Jess gave her head a little toss, a restless gesture left over from Lady. "He is as I said. He hasn't been brought up well. He's been stall-kept, not pasture-kept with mares, or even pasture-grown. He doesn't know his manners even when he's not trying to be rude. It's not his fault. But . . ." She trailed off, shrugged.

"But he'll be hard to deal with," Carey finished for her. "Suggestions?"

She didn't take her eyes from Ramble. "He needs to understand what has happened to him. He needs to know how to communicate. We need to understand his Words and Rules, so we can give him the support he is used to." She hesitated. "If he is like me . . . then he has been hearing language all his life. Some of it is there in his thoughts, waiting . . . now that he is human, it will begin to make sense."

"It didn't take you very long to get your meaning across," Dayna said, remembering the morning after Jess had arrived in her house and her first faltering attempts to tell her new friends that she was in fact a horse. That they hadn't understood or believed had been their failing, not hers.

Jess turned a dark look on her. "I was brought up to turn to humans for help. And I thought I could get what I needed from you."

Carey. Right from the start, she'd only wanted to be reunited with Carey; with all their misunderstandings, that had always been clear from the start. Dayna, too, turned her attention to Ramble; he was halfway out of his loose tunic and not the least bit interested in his audience. "I guess we'll have to find something he wants. Some incentive to learn."

"We have something he wants," Jess said bitterly. "To be a horse again. It will be his first thought once he understands why he no longer has whiskers, or ears to point and a tail to flick. When he tries to run and can barely stir the breeze.
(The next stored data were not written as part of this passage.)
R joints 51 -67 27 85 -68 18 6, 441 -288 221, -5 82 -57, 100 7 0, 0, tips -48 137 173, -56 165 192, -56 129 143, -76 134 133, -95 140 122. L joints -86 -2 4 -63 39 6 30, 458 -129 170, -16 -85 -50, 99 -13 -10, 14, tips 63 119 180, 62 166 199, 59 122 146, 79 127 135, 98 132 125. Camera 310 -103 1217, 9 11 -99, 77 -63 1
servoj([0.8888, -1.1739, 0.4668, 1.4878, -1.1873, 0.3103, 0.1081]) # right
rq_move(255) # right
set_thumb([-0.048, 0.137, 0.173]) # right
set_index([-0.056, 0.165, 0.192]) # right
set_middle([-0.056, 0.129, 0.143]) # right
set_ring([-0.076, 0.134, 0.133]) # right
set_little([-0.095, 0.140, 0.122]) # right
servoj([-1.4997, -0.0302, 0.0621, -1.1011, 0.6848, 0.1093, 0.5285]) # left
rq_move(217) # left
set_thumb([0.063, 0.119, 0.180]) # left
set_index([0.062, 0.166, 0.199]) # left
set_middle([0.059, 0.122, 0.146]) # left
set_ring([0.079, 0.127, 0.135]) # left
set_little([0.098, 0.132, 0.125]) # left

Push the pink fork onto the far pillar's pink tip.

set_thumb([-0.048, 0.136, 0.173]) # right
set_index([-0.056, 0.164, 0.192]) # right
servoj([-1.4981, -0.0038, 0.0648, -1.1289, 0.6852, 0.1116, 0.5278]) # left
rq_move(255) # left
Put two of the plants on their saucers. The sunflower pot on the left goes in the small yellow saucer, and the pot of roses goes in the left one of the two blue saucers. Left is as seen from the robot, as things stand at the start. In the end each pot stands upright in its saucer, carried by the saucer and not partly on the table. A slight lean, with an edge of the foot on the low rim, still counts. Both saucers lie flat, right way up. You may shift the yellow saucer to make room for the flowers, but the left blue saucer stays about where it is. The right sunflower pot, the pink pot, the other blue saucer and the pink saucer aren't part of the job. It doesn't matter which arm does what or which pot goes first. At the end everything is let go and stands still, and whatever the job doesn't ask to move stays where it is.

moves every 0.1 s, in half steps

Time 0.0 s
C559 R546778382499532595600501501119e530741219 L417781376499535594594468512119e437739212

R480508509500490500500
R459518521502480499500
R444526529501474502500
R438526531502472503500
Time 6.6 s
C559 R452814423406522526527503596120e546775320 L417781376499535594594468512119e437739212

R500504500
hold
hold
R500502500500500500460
And when he understands, he will hate you for what you've done."

Carey flinched. But as Dayna scowled at him, he gathered himself and said, "We'll just have to hope his desire to be a horse again is stronger than his hatred. Because cooperating with us is his only chance for that to happen."
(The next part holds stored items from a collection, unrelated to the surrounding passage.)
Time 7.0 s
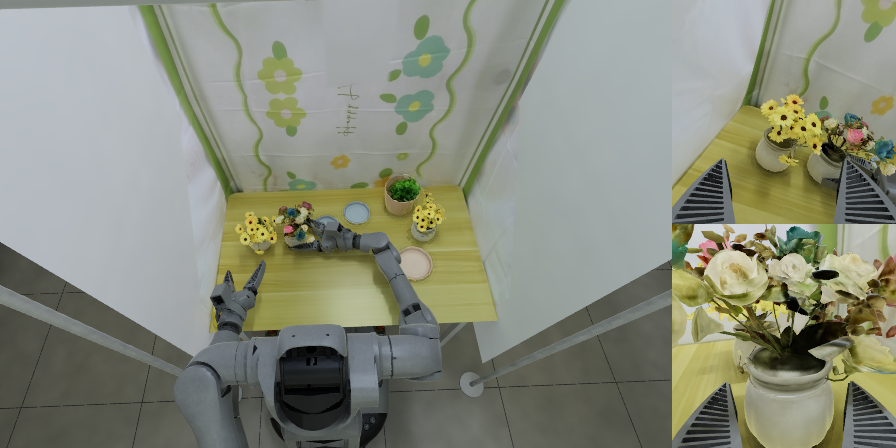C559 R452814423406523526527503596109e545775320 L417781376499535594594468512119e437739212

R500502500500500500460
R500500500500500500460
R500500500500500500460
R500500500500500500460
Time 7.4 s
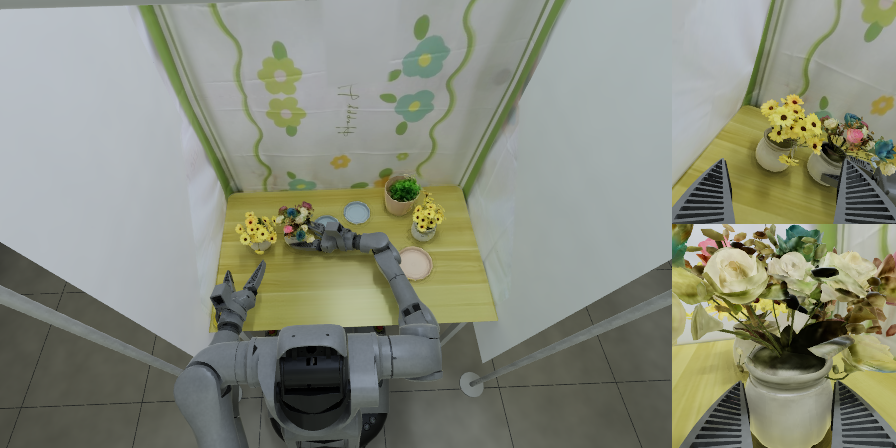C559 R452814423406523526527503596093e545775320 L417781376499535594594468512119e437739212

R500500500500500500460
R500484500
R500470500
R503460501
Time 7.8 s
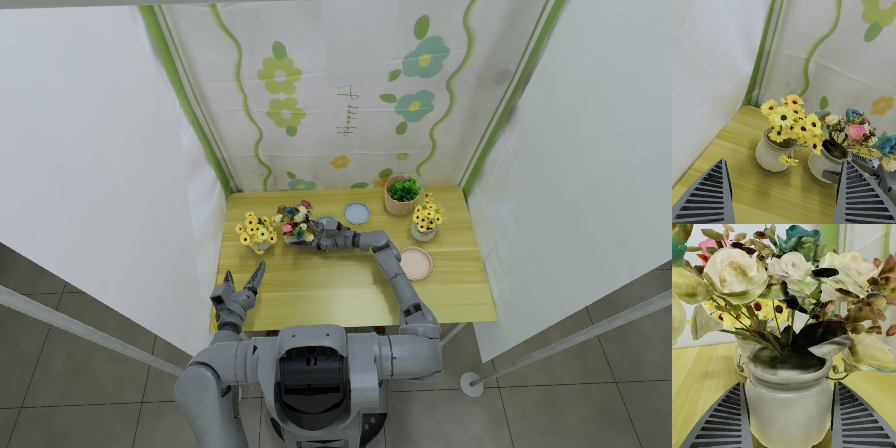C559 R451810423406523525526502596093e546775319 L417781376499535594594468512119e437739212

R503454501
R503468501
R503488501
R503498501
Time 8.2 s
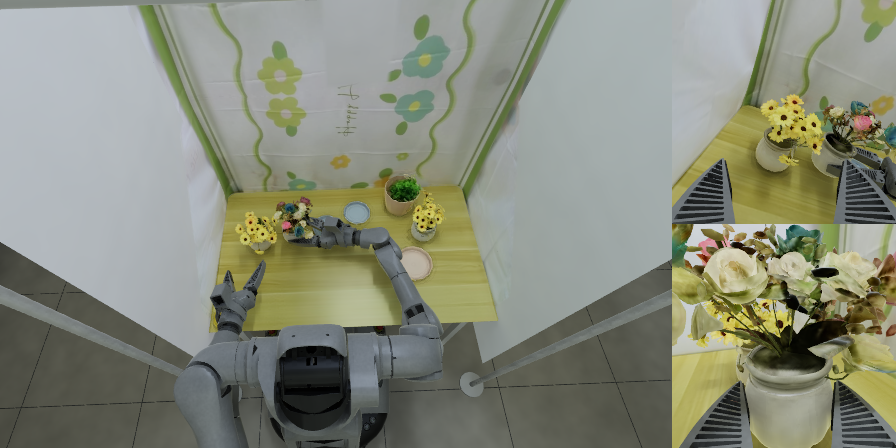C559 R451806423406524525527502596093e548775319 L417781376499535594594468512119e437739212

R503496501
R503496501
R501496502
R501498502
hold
Even Suliya looked unhappy, as if suddenly realizing in what she'd become involved. "It's not so bad, being human," she said in a low voice, not quite looking at Jess. "You spend most of your time that way now."

"Not so bad," Jess said. "Because I have a choice."
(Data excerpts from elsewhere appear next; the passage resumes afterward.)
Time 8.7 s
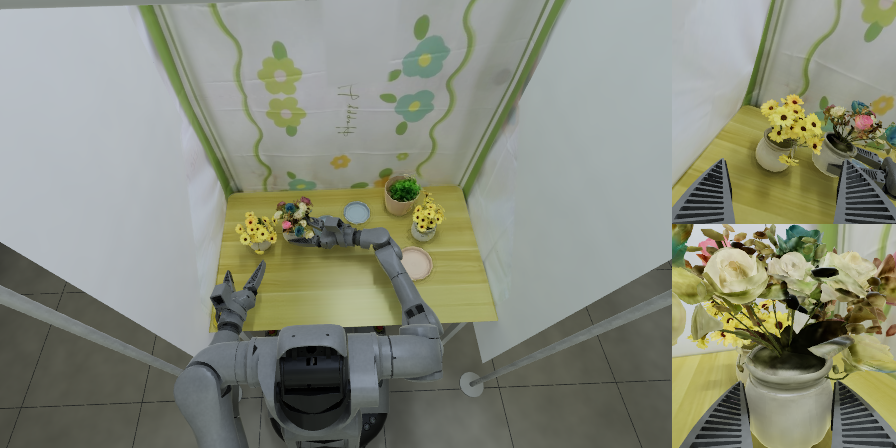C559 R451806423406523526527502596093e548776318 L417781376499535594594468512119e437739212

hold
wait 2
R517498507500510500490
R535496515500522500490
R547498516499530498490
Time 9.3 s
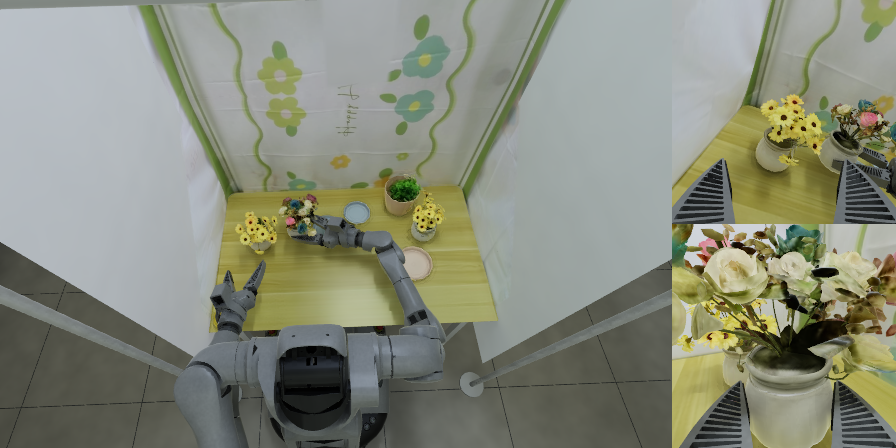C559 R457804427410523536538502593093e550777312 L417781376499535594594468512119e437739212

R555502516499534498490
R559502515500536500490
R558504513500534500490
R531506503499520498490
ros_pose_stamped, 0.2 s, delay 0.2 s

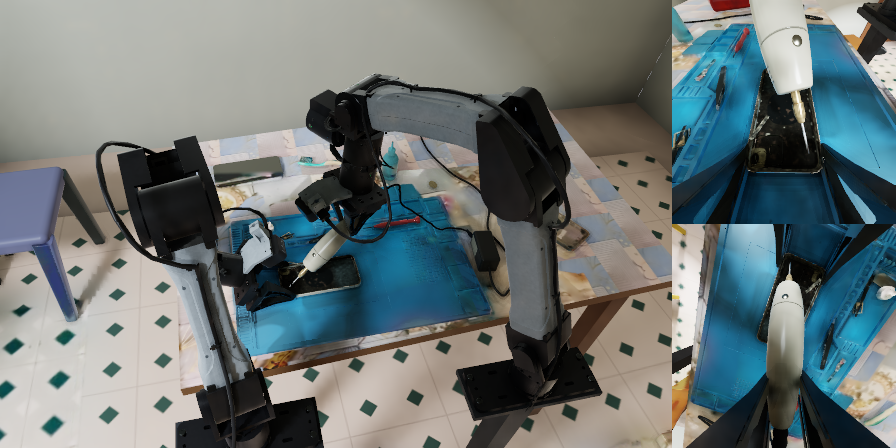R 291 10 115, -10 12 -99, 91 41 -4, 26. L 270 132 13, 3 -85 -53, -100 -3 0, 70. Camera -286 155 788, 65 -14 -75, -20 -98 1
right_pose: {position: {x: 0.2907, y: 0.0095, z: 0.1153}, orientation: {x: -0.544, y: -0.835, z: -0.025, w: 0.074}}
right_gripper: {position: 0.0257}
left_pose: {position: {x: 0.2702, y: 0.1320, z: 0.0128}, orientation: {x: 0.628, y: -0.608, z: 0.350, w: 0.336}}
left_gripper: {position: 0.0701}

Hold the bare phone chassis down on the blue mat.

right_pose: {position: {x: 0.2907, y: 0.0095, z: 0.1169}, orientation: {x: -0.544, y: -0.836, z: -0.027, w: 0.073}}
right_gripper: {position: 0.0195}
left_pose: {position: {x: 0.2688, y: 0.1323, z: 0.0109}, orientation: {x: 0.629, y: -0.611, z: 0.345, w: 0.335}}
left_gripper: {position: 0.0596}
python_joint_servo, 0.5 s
Carey rubbed the heel of his hand against the side of his thigh, his expression masked by fatigue. "Just see what you can do to help him along." The words sounded dragged out of him; Dayna realized anew that he hadn't rested after the rough transition between worlds. She'd haul him into the guest room to rest if she had to; they needed to be in top form to get through this. All of them. Ready for anything.

Jess answered by reentering the stall; the palomino instantly stopped his struggle with the tunic, letting it settle back into place. Having been chastised once, he didn't quite puff himself up as before, but watched her from the back of the stall with a certain wariness, clearly working up to redisplaying his magnificence for her.

She changed the angle of her head, turned, and lifted her leg just enough so only her toes touched the bedding. Instantly sulky, he subsided.

"Burnin' poot," Suliya said, wonder-struck tones entirely at odds with her youthful slang. "It's just like watching two horses, clear as anything."

"That," Dayna said, looking at Carey, "is exactly the point."